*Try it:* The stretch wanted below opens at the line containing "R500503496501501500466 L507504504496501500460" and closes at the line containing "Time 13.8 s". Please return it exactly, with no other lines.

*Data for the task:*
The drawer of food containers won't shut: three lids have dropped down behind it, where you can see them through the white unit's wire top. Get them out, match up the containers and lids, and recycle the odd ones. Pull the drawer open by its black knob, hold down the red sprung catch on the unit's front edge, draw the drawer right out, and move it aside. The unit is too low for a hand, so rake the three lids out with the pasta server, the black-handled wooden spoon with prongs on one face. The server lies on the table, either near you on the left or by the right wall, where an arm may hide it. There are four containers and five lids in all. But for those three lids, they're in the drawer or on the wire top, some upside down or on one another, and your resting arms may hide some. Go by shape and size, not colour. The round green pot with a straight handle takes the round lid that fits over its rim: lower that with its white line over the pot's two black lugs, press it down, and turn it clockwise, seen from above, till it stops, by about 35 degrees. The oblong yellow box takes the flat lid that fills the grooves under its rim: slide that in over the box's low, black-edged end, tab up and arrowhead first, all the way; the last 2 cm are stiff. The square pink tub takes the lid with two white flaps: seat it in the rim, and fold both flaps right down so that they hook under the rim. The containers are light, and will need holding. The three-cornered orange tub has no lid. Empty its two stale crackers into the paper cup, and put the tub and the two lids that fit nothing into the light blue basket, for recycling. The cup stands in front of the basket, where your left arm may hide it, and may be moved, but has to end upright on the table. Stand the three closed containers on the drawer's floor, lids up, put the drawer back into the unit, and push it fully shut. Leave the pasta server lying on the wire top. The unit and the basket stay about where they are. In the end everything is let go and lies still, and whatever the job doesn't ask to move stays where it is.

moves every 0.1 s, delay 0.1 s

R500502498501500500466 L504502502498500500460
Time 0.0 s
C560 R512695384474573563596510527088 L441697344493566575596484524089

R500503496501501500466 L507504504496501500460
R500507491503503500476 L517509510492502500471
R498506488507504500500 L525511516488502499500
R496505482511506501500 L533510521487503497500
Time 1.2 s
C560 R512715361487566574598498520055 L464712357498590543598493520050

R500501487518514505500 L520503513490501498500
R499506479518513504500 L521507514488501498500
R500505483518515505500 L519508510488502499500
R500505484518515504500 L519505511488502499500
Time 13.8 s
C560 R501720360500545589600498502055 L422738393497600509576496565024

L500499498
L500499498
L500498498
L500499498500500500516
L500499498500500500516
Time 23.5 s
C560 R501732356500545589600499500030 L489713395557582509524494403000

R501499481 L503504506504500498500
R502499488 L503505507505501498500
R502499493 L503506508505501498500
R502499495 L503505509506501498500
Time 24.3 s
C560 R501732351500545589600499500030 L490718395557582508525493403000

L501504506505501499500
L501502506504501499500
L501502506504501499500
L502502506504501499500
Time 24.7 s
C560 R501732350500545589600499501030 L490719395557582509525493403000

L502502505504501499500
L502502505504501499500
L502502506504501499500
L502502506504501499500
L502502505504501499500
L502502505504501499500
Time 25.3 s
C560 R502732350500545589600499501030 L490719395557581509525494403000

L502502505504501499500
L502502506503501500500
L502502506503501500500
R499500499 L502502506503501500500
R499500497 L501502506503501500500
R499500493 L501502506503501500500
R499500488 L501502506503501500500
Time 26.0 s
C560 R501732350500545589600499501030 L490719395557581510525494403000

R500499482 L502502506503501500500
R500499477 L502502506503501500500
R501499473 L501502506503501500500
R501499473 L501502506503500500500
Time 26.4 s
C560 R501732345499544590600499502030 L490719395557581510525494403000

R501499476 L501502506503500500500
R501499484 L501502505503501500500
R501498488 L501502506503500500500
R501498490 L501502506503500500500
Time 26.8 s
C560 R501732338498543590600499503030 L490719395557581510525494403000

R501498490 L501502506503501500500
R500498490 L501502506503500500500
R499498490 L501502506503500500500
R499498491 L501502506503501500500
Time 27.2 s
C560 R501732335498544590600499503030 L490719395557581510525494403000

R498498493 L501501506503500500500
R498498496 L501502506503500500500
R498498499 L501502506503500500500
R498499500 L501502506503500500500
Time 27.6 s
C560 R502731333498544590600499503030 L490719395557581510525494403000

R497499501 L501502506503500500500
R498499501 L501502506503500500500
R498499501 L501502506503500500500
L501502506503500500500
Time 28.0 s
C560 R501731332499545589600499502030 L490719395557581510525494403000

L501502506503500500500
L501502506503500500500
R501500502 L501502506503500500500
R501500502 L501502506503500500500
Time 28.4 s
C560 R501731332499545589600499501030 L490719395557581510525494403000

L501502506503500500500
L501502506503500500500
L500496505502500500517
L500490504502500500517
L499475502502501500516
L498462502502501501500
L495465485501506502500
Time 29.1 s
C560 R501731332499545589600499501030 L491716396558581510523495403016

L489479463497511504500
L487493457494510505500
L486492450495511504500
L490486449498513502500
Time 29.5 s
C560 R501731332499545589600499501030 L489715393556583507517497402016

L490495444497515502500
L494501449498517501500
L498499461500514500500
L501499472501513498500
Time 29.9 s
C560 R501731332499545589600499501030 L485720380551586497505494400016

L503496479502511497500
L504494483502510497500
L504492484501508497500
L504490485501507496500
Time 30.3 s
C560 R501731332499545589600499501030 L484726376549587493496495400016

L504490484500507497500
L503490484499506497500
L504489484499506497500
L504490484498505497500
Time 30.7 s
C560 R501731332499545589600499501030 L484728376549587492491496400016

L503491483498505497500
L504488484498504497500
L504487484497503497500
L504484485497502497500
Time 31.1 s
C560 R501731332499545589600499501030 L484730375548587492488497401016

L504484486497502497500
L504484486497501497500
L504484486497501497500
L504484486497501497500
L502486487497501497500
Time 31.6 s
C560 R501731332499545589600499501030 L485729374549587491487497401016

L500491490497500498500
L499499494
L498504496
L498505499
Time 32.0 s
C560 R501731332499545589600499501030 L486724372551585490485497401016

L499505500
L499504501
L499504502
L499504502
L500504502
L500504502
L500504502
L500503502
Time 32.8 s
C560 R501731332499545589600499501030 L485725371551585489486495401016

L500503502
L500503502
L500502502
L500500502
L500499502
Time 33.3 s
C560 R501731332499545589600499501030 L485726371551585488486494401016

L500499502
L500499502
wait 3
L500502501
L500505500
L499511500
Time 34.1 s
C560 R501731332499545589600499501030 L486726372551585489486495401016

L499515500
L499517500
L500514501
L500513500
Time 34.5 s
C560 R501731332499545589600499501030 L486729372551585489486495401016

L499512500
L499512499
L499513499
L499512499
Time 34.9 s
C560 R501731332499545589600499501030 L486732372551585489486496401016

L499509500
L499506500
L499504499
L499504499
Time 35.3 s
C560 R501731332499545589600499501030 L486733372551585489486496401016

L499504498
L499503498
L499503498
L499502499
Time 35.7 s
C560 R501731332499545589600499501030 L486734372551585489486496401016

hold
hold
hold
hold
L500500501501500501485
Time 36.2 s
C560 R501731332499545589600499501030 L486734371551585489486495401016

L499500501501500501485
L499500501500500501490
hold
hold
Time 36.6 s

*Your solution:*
R500503496501501500466 L507504504496501500460
R500507491503503500476 L517509510492502500471
R498506488507504500500 L525511516488502499500
R496505482511506501500 L533510521487503497500
Time 1.2 s
C560 R512715361487566574598498520055 L464712357498590543598493520050

R500501487518514505500 L520503513490501498500
R499506479518513504500 L521507514488501498500
R500505483518515505500 L519508510488502499500
R500505484518515504500 L519505511488502499500
Time 13.8 s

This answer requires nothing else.